What is colic - Woodmam

The top ten ancient theories about colic

The Colic Clues: Ten universal facts about colic

Today’s top five colic theories

The sound of a crying baby is just about the most disturbing, demanding, shattering noise we can hear. In the baby’s crying there is no future or past, only now. There is no appeasement, no negotiations possible, no reasonableness.

Sheila Kitzinger, The Crying Baby

Waaaa … waaaa … waaaaaa … WAAAA​AAAAA​AAAAA​AAAAA​!!!!!​!!! The word infant derives from Latin and means “without a voice.” However, many colicky babies wail so powerfully that their parents think a better name for them would be mega-fants or rant-fants!

There’s no doubt that colicky infants can cry louder and longer than any adult. We would drop from exhaustion after five minutes of full-out screaming, but these little cuties can go and go, with the tenacity of the Energizer bunny.

The word colic derives from the Greek word kolikos, meaning “large intestine or colon.” In ancient Greece, parents believed that intestinal pain caused their babies’ crying. (While a gas twinge may start a baby’s screaming fit, at other times these very same babies have gas and noisy stomachs yet they don’t even make a peep. More on this in Chapter 4.)

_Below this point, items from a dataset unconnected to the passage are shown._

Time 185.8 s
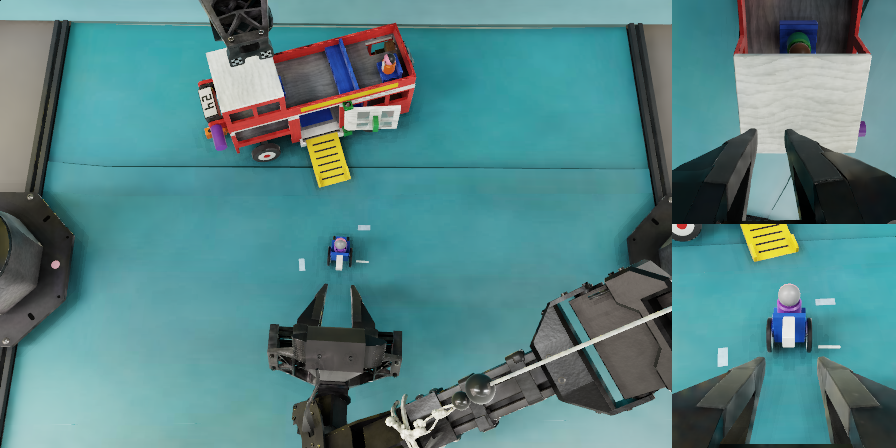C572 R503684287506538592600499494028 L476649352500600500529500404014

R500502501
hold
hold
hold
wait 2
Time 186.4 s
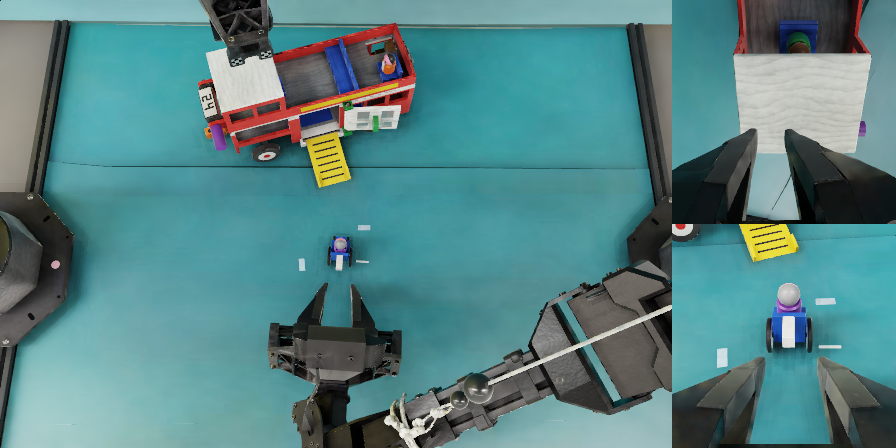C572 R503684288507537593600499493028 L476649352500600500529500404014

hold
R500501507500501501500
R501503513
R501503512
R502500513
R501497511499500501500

All babies have short periods of crying that usually last for a few minutes, totaling about a half hour a day. These babies settle quickly once fed, picked up, or carried. However, once colicky babies start their frantic screaming, they can yell, on and off, for hours.

How Can You Tell If Your Baby Has Colic?

In 1962, Dr. T. Berry Brazelton asked eighty-two new mothers to record how much their normal, healthy infants cried each day during their first three months of life.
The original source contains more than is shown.